Bolsonaro derrete. Ele é o presidente com a pior avaliação da história do Brasil

Quando Gustavo Bebianno foi demitido da Secretaria Geral da Presidência com apenas 48 dias do governo de Jair Bolsonaro, criou-se a primeira grande crise no novo governo. Ele deixou o cargo depois de ter sido chamado de “mentiroso” por Carlos Bolsonaro, o filho do meio do presidente. Por essa e por outras, uma pesquisa divulgada na quarta-feira 20 pelo Instituto Ibope mostra que Bolsonaro segue correndo atrás de recordes negativos. O levantamento do Ibope aponta Bolsonaro como o presidente com a pior popularidade nos primeiros três meses de governo. Com um indicativo ainda mais preocupante: a popularidade só despenca.
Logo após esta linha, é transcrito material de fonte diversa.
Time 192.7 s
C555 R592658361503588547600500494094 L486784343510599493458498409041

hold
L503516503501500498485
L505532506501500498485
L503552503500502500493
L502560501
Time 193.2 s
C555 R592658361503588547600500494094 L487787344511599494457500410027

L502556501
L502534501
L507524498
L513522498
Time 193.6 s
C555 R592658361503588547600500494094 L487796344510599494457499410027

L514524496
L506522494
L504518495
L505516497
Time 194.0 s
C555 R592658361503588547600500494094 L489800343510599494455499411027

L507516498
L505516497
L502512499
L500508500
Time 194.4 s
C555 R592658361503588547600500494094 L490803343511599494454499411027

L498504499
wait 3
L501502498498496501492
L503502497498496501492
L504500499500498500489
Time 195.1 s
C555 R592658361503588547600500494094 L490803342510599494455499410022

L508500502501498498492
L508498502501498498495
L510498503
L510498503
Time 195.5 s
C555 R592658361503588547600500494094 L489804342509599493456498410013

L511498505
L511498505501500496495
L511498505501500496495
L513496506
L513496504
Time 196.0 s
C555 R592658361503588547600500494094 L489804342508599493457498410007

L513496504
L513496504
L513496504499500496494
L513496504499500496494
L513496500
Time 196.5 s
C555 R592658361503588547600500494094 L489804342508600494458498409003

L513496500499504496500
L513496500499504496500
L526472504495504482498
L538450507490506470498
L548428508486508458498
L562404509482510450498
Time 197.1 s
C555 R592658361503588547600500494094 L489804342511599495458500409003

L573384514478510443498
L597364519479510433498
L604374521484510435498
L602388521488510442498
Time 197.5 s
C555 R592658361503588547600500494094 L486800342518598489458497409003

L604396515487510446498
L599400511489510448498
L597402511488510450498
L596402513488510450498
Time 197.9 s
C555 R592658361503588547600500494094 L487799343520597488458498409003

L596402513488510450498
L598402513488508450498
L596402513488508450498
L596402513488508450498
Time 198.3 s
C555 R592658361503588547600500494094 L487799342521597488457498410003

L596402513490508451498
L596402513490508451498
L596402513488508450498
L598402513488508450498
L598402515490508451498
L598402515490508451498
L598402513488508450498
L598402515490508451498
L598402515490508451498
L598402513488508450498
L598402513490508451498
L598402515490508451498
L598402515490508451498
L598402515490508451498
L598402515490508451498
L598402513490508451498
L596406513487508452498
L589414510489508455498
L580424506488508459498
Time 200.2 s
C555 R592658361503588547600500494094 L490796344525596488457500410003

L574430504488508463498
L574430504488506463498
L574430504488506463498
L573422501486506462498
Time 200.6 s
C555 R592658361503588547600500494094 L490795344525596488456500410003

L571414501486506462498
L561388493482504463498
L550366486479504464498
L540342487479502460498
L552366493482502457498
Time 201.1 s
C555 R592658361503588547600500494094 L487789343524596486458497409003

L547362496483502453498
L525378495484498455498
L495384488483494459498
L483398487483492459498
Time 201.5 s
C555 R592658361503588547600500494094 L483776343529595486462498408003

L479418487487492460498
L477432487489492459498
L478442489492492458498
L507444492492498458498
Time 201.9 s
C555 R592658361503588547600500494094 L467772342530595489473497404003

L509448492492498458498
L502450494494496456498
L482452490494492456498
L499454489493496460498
E esse derretimento se deve justamente à impressionante capacidade que o novo governo tem de produzir suas próprias trapalhadas. A que envolveu Bebianno é um exemplo evidente. Em três meses de governo, o brasileiro viu o partido de Bolsonaro envolver-se em uma enxurrada de denúncias de uso de laranjas na campanha. Algumas delas tendo como protagonista o próprio filho do presidente, o senador Flávio Bolsonaro (PSL-RJ). O próprio presidente também constrangeu o país ao divulgar, em pleno carnaval, um vídeo pornográfico no seu perfil nas redes sociais. Gerando uma crise atrás da outra, ele foi perdendo apoio popular.

Perda de apoio
A pesquisa do Ibope mostra que a popularidade de Bolsonaro é uma preocupante linha descendente. Em janeiro, 49% dos brasileiros consideravam seu governo ótimo ou bom. Em fevereiro, a queda já tinha sido de dez pontos percentuais: eram 39%. Agora, são apenas 34% os que o consideram bom ou ótimo. A mesma linha descendente se aplica ao grau de confiança no próprio presidente: era de 62% em janeiro; despencou para 55% em fevereiro; e agora já é menos da metade o percentual de brasileiros que confiam em Bolsonaro, 49%. E hoje desconfiam de Bolsonaro 44% dos brasileiros. Eram 30% em janeiro, 38% em fevereiro.

Em função disso, até a credibilidade do governo também ficou abalada. A agenda de reformas que Bolsonaro tenta aprovar no Congresso patina de forma preocupante. Como a popularidade do presidente só diminui, a tendência do Congresso em emprestar apoio a reformas que são polêmicas e podem provocar desgaste só diminui. “Por mais que seja necessária, a reforma da Previdência não é exatamente uma pauta popular”, avalia Murilo Hidalgo, do Instituto Paraná Pesquisas.

Comparados a todos os demais presidentes eleitos após três meses do primeiro mandato, os números de Bolsonaro mostram ainda mais como sua situação é preocupante. Em março de 1995, Fernando Henrique Cardoso tinha 41% de avaliação ótima ou boa. Em março de 2003, o percentual de Lula era de 51%. Em março de 2011, Dilma Rousseff tinha 56%. Bolsonaro tem somente 34%.

A diretora do Ibope, Márcia Cavallari, que realizou a pesquisa, reforça a impressão de que a tendência é de que os percentuais de popularidade de Bolsonaro venham a piorar ainda mais. “A curva é perigosa”, disse ela. Para Márcia, o processo de eleição do presidente provocou um grau muito alto de expectativa de mudança na sociedade. “Como as coisas não mudam rapidamente, há um sentimento de frustração”.

Certamente nada ajuda Bolsonaro quando ele pergunta a seus seguidores o que é “golden shower”. Ou o guru do presidente, Olavo de Carvalho, chama o vice-presidente Hamilton Mourão de “idiota”. O governo Bolsonaro vem morrendo pela boca.